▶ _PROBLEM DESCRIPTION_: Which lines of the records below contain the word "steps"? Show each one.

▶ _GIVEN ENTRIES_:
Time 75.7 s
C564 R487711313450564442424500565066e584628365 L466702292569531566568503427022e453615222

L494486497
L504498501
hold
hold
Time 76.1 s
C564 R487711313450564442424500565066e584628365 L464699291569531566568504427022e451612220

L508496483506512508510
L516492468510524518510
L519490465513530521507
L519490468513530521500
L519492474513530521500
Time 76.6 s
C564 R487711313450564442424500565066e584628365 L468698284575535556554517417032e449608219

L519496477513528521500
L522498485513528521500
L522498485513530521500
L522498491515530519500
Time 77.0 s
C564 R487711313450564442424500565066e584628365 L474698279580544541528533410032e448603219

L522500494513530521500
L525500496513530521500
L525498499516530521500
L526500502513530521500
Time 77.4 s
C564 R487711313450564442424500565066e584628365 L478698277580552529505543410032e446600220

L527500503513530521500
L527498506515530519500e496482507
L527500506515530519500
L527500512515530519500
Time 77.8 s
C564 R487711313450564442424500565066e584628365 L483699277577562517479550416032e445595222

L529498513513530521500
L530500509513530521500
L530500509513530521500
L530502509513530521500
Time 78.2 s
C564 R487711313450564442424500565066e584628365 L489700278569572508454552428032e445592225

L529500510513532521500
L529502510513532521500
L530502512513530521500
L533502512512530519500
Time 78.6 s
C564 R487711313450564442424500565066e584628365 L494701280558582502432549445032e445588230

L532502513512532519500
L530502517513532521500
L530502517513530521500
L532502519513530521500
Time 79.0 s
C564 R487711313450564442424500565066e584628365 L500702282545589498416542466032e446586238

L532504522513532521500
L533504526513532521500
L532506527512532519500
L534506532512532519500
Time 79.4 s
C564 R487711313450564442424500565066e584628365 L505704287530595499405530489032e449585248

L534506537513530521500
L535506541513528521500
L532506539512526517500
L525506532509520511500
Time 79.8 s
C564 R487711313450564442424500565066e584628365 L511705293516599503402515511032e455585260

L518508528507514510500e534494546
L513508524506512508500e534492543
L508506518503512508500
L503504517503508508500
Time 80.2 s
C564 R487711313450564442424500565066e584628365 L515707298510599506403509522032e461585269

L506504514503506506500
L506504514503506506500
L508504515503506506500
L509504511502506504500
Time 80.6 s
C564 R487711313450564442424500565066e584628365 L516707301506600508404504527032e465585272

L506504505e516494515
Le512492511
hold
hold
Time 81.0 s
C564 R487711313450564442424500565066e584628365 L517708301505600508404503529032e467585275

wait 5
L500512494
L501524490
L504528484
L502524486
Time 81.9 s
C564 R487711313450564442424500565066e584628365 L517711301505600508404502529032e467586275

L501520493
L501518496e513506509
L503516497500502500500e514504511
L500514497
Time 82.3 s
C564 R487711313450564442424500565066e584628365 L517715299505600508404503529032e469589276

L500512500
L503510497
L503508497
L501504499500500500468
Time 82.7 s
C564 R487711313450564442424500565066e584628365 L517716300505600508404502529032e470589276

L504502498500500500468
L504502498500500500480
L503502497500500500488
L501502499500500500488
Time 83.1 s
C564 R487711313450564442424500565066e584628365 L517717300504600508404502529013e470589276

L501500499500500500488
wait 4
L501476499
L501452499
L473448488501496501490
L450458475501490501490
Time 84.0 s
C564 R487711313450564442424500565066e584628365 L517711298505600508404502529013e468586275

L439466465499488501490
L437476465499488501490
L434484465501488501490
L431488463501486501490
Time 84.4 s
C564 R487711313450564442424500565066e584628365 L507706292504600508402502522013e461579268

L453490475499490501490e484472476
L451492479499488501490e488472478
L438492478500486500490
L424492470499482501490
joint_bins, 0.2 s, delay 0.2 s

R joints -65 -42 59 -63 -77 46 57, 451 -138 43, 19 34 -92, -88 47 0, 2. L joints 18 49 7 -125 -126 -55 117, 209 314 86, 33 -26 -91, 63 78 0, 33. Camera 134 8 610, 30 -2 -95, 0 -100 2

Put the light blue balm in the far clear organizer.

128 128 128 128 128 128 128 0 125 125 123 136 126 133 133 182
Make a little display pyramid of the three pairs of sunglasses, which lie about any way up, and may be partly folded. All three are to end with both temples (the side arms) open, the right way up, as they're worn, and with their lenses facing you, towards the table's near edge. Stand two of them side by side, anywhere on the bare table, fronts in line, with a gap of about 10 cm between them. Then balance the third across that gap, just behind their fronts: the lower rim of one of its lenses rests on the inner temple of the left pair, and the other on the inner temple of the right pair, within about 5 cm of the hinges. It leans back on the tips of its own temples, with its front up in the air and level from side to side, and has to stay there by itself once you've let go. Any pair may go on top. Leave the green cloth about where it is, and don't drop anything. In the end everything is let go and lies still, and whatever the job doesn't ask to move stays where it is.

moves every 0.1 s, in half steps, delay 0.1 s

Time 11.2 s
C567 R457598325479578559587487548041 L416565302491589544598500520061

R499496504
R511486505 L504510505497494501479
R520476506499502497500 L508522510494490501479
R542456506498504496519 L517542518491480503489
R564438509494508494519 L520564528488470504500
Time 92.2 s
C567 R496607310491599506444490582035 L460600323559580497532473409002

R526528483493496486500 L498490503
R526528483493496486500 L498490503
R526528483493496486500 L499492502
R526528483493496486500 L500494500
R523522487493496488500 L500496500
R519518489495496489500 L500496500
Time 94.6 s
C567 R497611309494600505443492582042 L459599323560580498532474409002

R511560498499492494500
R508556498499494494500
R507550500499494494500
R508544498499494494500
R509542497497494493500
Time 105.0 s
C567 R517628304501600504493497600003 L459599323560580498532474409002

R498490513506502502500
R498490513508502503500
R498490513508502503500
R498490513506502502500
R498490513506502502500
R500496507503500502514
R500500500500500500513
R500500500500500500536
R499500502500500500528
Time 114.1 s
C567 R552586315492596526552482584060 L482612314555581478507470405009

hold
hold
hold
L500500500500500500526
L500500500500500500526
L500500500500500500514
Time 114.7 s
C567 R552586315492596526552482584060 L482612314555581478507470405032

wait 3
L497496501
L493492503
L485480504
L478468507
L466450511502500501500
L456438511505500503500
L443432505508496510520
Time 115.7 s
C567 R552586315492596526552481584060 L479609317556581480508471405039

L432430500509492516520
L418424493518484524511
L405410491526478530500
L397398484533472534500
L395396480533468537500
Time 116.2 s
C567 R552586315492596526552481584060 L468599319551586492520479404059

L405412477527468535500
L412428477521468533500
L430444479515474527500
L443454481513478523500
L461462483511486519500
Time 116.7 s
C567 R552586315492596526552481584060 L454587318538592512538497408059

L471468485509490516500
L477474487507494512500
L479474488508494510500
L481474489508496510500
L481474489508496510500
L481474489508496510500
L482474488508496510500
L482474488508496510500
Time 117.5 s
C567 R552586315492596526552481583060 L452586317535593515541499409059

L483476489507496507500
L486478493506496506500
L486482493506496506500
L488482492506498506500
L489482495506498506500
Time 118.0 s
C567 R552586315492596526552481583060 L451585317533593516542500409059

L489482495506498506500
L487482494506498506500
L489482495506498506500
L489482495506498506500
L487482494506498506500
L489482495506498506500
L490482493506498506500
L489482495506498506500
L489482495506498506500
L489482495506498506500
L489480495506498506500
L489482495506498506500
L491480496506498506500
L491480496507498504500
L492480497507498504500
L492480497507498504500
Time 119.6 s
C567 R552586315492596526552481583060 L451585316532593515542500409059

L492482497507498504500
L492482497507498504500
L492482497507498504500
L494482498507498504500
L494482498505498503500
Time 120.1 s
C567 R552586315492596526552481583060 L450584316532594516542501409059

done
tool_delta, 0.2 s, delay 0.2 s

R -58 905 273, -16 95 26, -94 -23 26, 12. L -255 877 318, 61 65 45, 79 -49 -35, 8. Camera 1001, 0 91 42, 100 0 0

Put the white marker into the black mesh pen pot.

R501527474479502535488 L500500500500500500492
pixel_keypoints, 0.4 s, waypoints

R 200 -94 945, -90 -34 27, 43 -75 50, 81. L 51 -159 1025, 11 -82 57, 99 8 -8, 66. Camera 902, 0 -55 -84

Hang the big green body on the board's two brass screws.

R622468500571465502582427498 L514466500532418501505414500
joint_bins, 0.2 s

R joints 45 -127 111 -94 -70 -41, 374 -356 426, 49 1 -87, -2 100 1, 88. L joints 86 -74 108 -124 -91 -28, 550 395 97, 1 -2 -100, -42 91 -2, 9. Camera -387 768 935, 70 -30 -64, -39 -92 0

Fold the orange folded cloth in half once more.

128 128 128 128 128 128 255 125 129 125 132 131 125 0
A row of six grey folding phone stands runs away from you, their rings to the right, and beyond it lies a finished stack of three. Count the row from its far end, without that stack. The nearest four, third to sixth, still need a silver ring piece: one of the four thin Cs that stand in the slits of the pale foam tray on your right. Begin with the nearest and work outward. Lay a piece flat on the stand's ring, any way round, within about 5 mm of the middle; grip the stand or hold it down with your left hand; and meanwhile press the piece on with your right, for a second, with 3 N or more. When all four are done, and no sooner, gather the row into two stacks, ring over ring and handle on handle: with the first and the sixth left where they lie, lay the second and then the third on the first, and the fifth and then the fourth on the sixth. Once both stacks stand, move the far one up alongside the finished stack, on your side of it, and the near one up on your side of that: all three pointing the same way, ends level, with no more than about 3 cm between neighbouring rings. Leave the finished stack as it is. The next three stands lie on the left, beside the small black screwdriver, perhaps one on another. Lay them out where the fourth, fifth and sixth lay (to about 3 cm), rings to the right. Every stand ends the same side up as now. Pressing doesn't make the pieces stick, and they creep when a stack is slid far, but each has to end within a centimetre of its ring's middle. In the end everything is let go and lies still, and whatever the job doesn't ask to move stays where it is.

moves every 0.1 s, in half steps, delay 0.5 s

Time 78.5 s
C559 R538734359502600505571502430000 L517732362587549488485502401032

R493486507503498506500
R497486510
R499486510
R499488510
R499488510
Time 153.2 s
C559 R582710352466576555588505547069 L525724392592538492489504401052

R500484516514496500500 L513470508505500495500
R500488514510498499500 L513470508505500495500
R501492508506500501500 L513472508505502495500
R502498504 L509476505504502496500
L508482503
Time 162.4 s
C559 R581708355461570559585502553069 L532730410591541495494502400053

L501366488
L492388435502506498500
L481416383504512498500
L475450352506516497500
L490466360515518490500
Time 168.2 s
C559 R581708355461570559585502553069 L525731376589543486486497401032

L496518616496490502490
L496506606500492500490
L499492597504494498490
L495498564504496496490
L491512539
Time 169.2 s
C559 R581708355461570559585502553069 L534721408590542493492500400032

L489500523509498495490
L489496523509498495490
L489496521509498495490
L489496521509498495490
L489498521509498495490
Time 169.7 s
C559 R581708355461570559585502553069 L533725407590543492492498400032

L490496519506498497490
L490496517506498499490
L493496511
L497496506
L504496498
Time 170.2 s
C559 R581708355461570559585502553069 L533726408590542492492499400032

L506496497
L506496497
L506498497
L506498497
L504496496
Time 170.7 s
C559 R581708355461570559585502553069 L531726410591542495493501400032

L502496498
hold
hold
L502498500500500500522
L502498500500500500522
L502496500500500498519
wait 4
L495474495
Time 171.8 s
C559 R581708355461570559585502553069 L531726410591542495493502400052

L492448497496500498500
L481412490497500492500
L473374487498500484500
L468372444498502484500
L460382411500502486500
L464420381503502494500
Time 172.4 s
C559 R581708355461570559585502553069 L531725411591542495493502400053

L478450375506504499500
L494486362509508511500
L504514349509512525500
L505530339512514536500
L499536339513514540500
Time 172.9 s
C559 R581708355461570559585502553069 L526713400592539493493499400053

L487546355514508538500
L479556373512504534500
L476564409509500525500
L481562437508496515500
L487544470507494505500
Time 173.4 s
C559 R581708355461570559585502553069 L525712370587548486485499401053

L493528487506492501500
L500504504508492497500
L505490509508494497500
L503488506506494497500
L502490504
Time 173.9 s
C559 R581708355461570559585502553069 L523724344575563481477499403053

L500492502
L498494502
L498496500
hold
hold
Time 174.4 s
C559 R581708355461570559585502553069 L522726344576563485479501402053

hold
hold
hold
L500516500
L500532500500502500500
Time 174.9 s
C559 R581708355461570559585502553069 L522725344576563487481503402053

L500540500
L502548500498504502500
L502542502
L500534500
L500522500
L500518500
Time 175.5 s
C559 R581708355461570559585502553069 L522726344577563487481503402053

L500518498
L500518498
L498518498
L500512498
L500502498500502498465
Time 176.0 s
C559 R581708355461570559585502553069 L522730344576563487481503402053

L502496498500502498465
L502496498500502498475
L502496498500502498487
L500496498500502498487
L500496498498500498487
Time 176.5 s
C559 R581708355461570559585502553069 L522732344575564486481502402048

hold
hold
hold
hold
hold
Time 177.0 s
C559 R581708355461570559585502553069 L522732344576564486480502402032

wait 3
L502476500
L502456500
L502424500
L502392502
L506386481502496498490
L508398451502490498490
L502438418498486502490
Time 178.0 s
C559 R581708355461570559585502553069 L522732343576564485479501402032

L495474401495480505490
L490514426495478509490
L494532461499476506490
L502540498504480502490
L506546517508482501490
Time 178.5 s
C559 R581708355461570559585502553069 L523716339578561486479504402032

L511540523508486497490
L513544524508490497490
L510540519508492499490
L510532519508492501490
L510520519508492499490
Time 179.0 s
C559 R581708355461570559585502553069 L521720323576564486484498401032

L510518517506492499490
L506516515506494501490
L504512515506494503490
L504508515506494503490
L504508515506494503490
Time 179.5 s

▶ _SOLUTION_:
moves every 0.1 s, in half steps, delay 0.1 s
moves every 0.1 s, in half steps, delay 0.5 s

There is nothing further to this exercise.